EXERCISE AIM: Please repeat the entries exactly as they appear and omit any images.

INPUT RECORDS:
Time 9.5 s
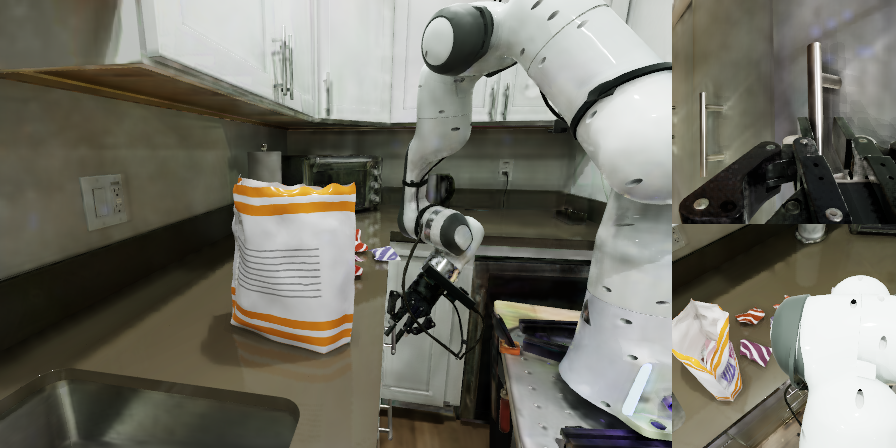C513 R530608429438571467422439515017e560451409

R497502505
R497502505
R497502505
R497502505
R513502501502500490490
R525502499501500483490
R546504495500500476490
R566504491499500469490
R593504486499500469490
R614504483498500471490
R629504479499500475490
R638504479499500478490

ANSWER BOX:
Time 9.5 s
C513 R530608429438571467422439515017e560451409

R497502505
R497502505
R497502505
R497502505
R513502501502500490490
R525502499501500483490
R546504495500500476490
R566504491499500469490
R593504486499500469490
R614504483498500471490
R629504479499500475490
R638504479499500478490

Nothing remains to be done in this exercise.